Department of Pediatrics, Aarhus University Hospital, Aarhus, Denmark.

出版信息

Case Rep Gastroenterol. 2015 Jan 17;9(1):20-4. doi: 10.1159/000373884. eCollection 2015 Jan-Apr.

Abstract

We herein describe two children who presented with attacks of severe cyclic vomiting. The primary case was a 2.5-year-old girl with a history of several admissions with vomiting and altered mental status. She was diagnosed with cyclic vomiting syndrome (CVS). During her attacks she developed significant hyponatremia on several occasions, which prompted us to measure plasma arginine vasopressin (AVP) levels during attacks. We found inappropriately high AVP levels with concomitant hyponatremia. We also measured plasma AVP and plasma sodium in another child with CVS who did not develop manifest hyponatremia but showed inappropriately elevated plasma AVP levels.
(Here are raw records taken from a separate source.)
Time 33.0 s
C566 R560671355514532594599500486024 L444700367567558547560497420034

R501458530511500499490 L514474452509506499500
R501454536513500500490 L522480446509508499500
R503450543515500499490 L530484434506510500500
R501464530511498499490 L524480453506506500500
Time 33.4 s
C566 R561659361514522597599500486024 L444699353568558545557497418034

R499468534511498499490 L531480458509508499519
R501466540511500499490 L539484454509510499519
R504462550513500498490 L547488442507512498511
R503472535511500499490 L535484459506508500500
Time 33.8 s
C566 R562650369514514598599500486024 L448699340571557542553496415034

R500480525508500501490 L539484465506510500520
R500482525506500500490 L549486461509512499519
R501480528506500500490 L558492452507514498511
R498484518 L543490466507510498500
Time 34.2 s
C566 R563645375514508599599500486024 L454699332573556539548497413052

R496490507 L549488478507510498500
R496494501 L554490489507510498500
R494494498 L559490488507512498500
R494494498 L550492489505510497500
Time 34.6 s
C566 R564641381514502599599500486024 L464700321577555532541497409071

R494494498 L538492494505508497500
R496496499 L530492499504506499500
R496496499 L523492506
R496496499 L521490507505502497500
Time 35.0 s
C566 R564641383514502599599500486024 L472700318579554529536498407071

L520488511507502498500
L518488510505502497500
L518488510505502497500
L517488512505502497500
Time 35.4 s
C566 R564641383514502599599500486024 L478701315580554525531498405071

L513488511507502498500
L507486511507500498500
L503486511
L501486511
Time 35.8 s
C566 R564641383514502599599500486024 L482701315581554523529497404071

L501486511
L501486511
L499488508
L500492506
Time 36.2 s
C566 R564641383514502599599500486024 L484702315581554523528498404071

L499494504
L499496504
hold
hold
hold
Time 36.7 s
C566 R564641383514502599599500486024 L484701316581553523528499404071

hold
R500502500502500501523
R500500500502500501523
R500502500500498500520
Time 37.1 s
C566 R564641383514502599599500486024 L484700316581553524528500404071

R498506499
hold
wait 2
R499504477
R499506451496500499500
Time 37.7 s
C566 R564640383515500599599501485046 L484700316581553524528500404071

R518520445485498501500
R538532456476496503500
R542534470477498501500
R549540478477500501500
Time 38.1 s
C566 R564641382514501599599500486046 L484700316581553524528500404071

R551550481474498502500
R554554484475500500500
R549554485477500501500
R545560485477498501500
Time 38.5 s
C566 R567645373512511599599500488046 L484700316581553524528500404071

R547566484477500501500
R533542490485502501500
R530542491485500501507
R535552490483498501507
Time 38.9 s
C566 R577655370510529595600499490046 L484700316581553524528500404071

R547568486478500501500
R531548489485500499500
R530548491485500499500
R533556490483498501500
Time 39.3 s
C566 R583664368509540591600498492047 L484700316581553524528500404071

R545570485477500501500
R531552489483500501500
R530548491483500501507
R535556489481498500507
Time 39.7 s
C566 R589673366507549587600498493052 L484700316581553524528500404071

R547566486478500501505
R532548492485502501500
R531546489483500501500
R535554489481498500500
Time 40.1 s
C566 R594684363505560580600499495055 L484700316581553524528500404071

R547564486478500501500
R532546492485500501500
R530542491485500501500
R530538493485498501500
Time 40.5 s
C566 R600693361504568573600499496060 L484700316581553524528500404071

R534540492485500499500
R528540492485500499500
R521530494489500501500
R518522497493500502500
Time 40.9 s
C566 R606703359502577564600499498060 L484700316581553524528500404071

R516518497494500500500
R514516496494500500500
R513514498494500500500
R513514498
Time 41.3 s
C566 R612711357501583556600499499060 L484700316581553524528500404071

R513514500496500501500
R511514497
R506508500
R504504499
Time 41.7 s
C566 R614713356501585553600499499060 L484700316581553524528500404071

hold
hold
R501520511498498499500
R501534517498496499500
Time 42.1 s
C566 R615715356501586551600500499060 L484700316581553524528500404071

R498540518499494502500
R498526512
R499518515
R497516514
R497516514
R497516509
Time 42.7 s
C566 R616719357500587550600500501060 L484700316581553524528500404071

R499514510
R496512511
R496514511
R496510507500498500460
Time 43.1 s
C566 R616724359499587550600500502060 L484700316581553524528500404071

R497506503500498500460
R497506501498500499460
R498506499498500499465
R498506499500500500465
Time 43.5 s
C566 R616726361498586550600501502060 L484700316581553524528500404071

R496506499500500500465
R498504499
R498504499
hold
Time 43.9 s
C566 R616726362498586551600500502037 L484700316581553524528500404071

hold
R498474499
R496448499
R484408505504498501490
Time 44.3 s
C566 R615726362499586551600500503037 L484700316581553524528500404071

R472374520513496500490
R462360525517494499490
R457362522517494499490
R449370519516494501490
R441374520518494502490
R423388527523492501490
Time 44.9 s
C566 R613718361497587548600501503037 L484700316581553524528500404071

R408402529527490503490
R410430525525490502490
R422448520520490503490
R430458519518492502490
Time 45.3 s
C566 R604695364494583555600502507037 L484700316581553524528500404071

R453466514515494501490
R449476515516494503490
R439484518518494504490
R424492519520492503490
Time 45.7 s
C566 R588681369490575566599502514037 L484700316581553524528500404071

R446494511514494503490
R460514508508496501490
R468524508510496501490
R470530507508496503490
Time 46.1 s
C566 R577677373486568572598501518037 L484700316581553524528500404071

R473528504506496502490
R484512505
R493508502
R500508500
Since the standard treatment of CVS consists of fluids, high plasma AVP levels may lead to dilutional hyponatremia. We would therefore like to emphasize the importance of close assessment of electrolyte levels in patients with CVS to avoid water intoxication.

摘要

我们在此描述两名患有严重周期性呕吐发作的儿童。首例是一名2.5岁女孩,有多次因呕吐和精神状态改变入院的病史。她被诊断为周期性呕吐综合征(CVS)。在发作期间,她多次出现显著的低钠血症,这促使我们在发作期间测量血浆精氨酸加压素(AVP)水平。我们发现AVP水平异常升高并伴有低钠血症。我们还测量了另一名患有CVS但未出现明显低钠血症但血浆AVP水平异常升高的儿童的血浆AVP和血浆钠。由于CVS的标准治疗包括补液,高血浆AVP水平可能导致稀释性低钠血症。因此,我们想强调密切评估CVS患者电解质水平以避免水中毒的重要性。